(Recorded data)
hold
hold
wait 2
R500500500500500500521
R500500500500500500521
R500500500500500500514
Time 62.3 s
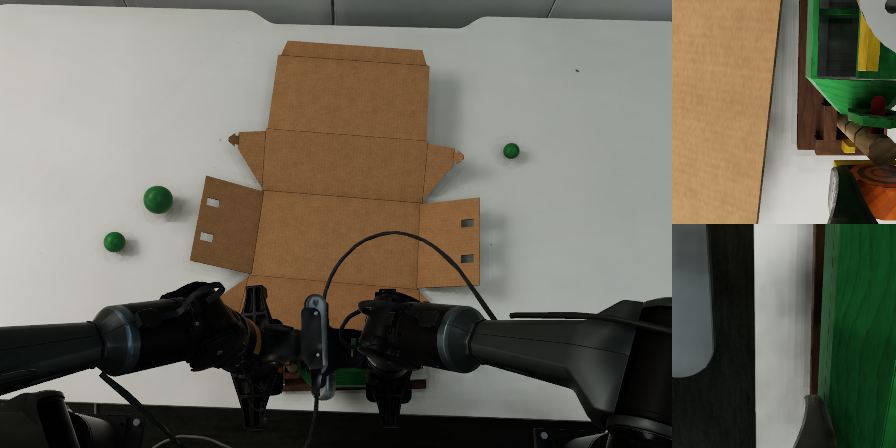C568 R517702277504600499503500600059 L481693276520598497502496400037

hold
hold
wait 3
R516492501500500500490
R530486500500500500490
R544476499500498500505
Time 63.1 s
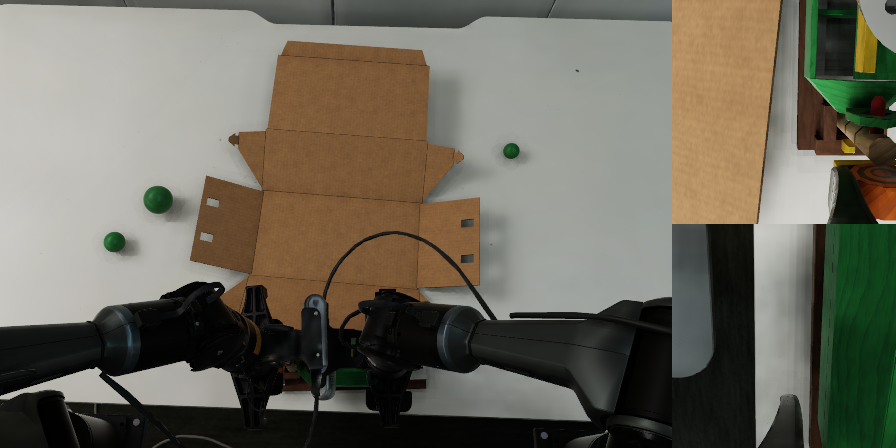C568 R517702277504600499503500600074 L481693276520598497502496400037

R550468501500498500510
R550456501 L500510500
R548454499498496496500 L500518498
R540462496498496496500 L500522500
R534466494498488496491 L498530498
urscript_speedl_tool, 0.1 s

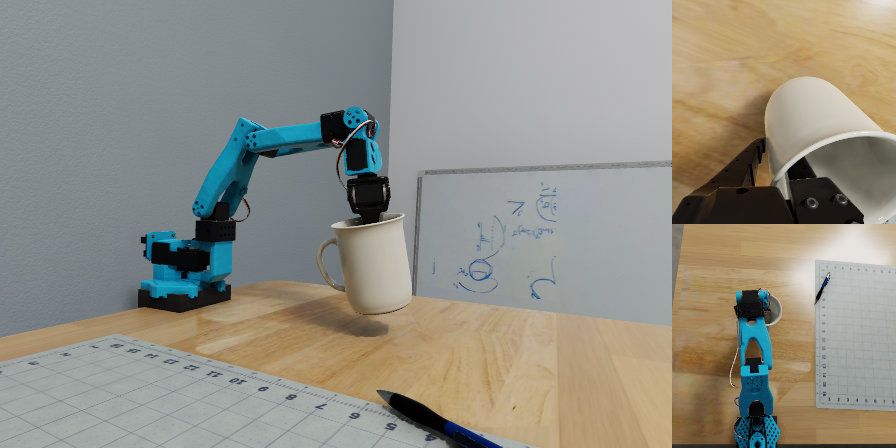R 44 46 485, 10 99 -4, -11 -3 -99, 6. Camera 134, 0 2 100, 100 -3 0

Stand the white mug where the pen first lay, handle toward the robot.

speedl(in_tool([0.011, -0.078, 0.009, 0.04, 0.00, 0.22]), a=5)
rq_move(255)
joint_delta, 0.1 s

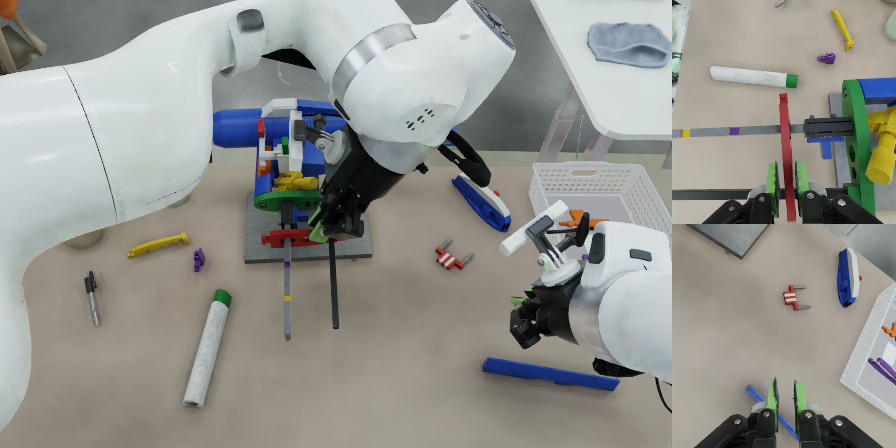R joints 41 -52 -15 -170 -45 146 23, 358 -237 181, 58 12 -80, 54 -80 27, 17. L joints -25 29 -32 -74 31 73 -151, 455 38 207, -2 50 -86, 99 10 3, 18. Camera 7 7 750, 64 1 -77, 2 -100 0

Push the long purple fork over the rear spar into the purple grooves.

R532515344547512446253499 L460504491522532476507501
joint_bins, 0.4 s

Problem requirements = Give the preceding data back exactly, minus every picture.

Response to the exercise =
hold
hold
wait 2
R500500500500500500521
R500500500500500500521
R500500500500500500514
Time 62.3 s
C568 R517702277504600499503500600059 L481693276520598497502496400037

hold
hold
wait 3
R516492501500500500490
R530486500500500500490
R544476499500498500505
Time 63.1 s
C568 R517702277504600499503500600074 L481693276520598497502496400037

R550468501500498500510
R550456501 L500510500
R548454499498496496500 L500518498
R540462496498496496500 L500522500
R534466494498488496491 L498530498
urscript_speedl_tool, 0.1 s

R 44 46 485, 10 99 -4, -11 -3 -99, 6. Camera 134, 0 2 100, 100 -3 0

Stand the white mug where the pen first lay, handle toward the robot.

speedl(in_tool([0.011, -0.078, 0.009, 0.04, 0.00, 0.22]), a=5)
rq_move(255)
joint_delta, 0.1 s

R joints 41 -52 -15 -170 -45 146 23, 358 -237 181, 58 12 -80, 54 -80 27, 17. L joints -25 29 -32 -74 31 73 -151, 455 38 207, -2 50 -86, 99 10 3, 18. Camera 7 7 750, 64 1 -77, 2 -100 0

Push the long purple fork over the rear spar into the purple grooves.

R532515344547512446253499 L460504491522532476507501
joint_bins, 0.4 s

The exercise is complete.